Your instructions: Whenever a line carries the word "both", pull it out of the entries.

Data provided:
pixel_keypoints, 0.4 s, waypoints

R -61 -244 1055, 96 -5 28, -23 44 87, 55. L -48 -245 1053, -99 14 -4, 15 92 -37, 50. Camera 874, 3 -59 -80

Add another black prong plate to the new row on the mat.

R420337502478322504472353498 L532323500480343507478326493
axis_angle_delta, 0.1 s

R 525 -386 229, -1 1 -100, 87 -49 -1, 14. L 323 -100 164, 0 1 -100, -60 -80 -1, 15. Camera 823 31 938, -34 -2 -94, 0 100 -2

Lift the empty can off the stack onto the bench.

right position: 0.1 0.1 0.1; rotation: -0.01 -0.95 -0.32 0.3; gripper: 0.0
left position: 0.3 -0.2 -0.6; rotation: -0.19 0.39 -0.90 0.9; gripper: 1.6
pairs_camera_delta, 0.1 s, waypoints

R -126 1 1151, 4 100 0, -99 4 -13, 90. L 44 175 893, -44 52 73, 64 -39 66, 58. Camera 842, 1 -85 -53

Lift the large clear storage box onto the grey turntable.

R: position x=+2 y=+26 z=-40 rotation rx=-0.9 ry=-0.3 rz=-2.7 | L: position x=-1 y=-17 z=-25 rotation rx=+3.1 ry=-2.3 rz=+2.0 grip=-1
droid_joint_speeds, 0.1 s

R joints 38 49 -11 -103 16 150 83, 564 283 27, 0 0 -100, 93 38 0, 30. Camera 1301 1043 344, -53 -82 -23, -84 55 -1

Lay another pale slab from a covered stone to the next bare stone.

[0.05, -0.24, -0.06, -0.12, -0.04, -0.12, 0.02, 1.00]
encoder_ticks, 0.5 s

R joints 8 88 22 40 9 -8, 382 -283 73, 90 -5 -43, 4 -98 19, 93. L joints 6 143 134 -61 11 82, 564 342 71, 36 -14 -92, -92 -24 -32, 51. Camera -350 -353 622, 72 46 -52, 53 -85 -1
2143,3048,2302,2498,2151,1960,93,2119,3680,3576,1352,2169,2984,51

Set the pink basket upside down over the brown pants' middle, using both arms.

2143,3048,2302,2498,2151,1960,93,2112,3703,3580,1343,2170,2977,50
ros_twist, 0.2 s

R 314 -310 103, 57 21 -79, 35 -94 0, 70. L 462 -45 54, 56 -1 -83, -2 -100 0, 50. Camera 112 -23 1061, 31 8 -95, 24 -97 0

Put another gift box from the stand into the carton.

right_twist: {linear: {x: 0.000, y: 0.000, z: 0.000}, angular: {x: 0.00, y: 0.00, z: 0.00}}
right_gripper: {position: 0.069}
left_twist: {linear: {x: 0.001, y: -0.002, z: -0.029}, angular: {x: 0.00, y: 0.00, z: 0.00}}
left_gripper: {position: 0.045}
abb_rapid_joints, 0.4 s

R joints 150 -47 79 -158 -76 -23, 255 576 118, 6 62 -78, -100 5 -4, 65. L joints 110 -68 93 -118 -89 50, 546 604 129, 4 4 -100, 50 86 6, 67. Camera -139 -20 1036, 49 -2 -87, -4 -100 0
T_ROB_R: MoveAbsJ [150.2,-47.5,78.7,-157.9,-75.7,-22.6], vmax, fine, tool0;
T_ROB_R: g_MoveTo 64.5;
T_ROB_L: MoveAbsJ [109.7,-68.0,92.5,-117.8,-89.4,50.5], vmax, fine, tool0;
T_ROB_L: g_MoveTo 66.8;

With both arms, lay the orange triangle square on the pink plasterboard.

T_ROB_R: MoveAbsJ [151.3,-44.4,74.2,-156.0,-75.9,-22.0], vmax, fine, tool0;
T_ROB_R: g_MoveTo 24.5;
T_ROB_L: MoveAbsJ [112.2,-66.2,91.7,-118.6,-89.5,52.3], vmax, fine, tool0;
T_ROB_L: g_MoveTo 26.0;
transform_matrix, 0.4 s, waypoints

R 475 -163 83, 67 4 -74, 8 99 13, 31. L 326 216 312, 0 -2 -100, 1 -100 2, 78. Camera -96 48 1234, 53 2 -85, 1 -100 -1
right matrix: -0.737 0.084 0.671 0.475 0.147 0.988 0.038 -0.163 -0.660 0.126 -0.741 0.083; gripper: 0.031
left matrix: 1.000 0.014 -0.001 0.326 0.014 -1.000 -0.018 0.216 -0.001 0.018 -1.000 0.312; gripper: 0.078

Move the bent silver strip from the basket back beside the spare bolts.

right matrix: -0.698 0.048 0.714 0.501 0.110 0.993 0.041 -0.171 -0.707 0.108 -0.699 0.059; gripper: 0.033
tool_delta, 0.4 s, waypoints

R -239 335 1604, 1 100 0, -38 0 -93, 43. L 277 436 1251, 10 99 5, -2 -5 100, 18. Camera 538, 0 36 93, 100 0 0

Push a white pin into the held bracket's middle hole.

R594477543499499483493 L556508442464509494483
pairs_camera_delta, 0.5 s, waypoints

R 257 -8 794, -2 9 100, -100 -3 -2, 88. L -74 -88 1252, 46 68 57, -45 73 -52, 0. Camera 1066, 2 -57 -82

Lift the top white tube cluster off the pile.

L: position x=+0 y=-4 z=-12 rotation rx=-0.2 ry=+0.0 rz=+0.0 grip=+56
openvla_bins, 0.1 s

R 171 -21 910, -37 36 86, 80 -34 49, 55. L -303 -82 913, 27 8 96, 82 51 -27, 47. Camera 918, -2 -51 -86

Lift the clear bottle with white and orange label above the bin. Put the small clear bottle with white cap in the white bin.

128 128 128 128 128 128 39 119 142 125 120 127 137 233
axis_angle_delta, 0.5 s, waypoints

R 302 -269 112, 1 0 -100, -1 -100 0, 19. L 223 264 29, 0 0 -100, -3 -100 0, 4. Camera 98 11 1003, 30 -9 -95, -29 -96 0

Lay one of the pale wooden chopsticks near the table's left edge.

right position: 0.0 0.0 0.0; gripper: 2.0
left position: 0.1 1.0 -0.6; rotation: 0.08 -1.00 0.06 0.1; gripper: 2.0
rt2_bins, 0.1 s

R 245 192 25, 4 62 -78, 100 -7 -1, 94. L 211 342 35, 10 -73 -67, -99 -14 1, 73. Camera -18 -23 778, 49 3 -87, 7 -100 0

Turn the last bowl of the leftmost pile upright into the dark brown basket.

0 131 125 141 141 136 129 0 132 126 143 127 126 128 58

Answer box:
Set the pink basket upside down over the brown pants' middle, using both arms.
With both arms, lay the orange triangle square on the pink plasterboard.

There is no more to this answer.